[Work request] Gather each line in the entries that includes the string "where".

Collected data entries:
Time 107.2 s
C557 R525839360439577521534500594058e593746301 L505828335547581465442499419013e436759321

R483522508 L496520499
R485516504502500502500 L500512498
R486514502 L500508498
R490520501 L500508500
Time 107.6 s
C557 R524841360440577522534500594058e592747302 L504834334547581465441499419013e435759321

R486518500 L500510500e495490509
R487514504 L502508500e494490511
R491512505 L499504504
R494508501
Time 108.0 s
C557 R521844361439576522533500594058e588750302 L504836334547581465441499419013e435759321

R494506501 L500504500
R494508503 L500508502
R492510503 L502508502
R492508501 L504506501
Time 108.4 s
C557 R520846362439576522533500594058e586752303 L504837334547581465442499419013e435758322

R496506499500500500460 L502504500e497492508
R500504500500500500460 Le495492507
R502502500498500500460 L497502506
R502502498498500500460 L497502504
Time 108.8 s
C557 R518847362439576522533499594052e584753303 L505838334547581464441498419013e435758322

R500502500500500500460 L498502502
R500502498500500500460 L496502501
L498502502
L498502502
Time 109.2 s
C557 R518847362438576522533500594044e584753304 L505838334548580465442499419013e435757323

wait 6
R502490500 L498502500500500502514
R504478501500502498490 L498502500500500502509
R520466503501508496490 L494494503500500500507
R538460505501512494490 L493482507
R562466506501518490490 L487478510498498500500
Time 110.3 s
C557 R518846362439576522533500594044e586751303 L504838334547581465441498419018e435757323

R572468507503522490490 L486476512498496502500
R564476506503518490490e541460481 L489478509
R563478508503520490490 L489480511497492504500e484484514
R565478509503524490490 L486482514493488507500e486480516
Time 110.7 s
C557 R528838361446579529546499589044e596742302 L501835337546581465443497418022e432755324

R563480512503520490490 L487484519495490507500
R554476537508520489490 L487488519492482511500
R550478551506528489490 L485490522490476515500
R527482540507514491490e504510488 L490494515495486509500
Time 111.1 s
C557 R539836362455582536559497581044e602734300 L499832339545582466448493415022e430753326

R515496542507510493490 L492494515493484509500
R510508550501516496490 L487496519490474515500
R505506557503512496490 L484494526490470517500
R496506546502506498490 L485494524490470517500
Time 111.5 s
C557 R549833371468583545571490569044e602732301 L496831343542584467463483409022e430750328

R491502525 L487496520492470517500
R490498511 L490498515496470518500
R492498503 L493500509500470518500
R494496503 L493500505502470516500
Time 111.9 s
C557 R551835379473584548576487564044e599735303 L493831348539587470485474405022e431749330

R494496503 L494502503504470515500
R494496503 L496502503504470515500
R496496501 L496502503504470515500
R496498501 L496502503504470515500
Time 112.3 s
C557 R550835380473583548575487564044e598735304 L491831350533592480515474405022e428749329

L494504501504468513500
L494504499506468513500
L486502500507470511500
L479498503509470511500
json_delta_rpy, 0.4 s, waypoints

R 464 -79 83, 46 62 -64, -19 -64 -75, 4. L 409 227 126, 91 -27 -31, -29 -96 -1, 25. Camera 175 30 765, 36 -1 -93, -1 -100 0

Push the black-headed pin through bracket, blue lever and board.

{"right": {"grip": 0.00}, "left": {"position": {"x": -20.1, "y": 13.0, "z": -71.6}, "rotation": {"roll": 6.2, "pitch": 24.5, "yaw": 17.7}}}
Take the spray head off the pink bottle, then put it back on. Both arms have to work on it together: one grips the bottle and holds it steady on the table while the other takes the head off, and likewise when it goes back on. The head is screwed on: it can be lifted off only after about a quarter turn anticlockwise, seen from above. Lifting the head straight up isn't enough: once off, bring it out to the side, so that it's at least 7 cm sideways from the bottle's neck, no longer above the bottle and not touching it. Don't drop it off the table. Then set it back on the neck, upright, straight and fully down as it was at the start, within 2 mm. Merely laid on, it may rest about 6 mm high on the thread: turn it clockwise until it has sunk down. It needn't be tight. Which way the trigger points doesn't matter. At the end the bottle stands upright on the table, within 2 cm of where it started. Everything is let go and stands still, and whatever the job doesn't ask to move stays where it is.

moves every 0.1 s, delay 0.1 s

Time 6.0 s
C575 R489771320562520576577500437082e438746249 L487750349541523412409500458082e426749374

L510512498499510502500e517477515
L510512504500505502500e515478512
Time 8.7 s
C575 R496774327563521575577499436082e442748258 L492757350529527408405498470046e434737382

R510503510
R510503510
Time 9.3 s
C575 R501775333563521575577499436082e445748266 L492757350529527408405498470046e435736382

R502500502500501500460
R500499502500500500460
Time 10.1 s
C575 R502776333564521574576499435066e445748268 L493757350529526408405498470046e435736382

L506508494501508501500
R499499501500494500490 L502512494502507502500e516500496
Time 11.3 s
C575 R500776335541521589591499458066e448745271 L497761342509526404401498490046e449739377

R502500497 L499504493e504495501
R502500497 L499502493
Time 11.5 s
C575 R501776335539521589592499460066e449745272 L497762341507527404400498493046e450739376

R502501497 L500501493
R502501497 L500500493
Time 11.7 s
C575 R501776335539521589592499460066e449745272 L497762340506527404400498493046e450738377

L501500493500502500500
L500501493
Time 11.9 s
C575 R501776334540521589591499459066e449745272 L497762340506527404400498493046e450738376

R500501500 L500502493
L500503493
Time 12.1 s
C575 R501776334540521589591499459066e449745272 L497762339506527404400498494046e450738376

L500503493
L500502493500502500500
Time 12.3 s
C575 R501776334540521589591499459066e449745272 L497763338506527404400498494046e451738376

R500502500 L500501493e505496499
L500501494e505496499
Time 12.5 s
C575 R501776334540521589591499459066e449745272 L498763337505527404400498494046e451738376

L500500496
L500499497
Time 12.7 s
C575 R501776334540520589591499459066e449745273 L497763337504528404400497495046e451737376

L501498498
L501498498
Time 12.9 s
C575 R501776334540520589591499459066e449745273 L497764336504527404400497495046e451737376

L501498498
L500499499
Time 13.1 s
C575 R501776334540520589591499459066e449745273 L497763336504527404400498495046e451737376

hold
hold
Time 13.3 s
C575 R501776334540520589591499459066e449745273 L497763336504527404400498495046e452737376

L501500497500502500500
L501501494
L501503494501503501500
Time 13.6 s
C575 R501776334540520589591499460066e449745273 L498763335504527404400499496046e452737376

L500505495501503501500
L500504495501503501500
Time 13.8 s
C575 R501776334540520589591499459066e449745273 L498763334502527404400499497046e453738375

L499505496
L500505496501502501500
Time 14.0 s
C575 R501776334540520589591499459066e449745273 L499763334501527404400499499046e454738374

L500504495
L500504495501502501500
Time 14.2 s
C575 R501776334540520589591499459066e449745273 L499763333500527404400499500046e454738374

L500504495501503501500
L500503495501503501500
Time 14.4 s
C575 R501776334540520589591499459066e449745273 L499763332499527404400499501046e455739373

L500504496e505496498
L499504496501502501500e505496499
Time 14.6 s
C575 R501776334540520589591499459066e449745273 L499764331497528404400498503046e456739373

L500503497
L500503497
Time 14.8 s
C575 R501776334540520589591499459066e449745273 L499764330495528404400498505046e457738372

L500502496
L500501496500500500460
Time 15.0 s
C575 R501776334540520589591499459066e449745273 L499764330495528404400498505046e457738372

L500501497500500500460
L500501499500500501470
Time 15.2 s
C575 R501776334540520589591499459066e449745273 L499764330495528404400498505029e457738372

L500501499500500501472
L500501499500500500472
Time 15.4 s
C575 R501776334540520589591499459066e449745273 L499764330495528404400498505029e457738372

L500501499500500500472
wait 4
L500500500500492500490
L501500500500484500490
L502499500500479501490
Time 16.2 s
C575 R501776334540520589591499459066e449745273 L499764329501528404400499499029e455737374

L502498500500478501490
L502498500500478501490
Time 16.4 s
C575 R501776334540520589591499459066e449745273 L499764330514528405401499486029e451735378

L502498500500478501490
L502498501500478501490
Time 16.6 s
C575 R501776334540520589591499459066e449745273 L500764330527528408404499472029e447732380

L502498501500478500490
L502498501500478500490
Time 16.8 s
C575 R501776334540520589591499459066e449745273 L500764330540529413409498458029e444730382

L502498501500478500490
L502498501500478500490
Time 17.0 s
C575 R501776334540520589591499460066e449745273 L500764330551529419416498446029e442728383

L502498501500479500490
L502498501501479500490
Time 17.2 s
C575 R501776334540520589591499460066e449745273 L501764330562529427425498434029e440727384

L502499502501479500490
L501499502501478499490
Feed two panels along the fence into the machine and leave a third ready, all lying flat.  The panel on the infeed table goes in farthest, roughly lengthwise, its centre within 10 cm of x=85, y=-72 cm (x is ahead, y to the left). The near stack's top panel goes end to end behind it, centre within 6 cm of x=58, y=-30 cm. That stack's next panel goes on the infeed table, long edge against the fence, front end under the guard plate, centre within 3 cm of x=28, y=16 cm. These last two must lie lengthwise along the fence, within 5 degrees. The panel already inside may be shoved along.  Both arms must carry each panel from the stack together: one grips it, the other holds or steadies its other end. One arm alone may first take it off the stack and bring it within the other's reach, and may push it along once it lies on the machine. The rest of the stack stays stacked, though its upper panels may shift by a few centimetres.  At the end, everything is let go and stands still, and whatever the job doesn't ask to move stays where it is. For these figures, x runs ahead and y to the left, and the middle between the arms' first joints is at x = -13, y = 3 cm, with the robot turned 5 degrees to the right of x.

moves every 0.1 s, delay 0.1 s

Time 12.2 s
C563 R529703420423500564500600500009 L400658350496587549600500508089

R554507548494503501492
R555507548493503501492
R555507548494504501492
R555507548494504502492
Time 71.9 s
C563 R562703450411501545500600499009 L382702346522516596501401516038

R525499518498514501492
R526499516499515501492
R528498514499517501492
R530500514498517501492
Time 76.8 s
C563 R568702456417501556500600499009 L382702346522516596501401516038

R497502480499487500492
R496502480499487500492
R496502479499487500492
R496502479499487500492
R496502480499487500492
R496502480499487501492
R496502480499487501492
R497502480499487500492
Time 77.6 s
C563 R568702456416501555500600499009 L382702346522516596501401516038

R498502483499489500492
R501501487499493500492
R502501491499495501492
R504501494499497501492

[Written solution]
Take the spray head off the pink bottle, then put it back on. Both arms have to work on it together: one grips the bottle and holds it steady on the table while the other takes the head off, and likewise when it goes back on. The head is screwed on: it can be lifted off only after about a quarter turn anticlockwise, seen from above. Lifting the head straight up isn't enough: once off, bring it out to the side, so that it's at least 7 cm sideways from the bottle's neck, no longer above the bottle and not touching it. Don't drop it off the table. Then set it back on the neck, upright, straight and fully down as it was at the start, within 2 mm. Merely laid on, it may rest about 6 mm high on the thread: turn it clockwise until it has sunk down. It needn't be tight. Which way the trigger points doesn't matter. At the end the bottle stands upright on the table, within 2 cm of where it started. Everything is let go and stands still, and whatever the job doesn't ask to move stays where it is.
Feed two panels along the fence into the machine and leave a third ready, all lying flat.  The panel on the infeed table goes in farthest, roughly lengthwise, its centre within 10 cm of x=85, y=-72 cm (x is ahead, y to the left). The near stack's top panel goes end to end behind it, centre within 6 cm of x=58, y=-30 cm. That stack's next panel goes on the infeed table, long edge against the fence, front end under the guard plate, centre within 3 cm of x=28, y=16 cm. These last two must lie lengthwise along the fence, within 5 degrees. The panel already inside may be shoved along.  Both arms must carry each panel from the stack together: one grips it, the other holds or steadies its other end. One arm alone may first take it off the stack and bring it within the other's reach, and may push it along once it lies on the machine. The rest of the stack stays stacked, though its upper panels may shift by a few centimetres.  At the end, everything is let go and stands still, and whatever the job doesn't ask to move stays where it is. For these figures, x runs ahead and y to the left, and the middle between the arms' first joints is at x = -13, y = 3 cm, with the robot turned 5 degrees to the right of x.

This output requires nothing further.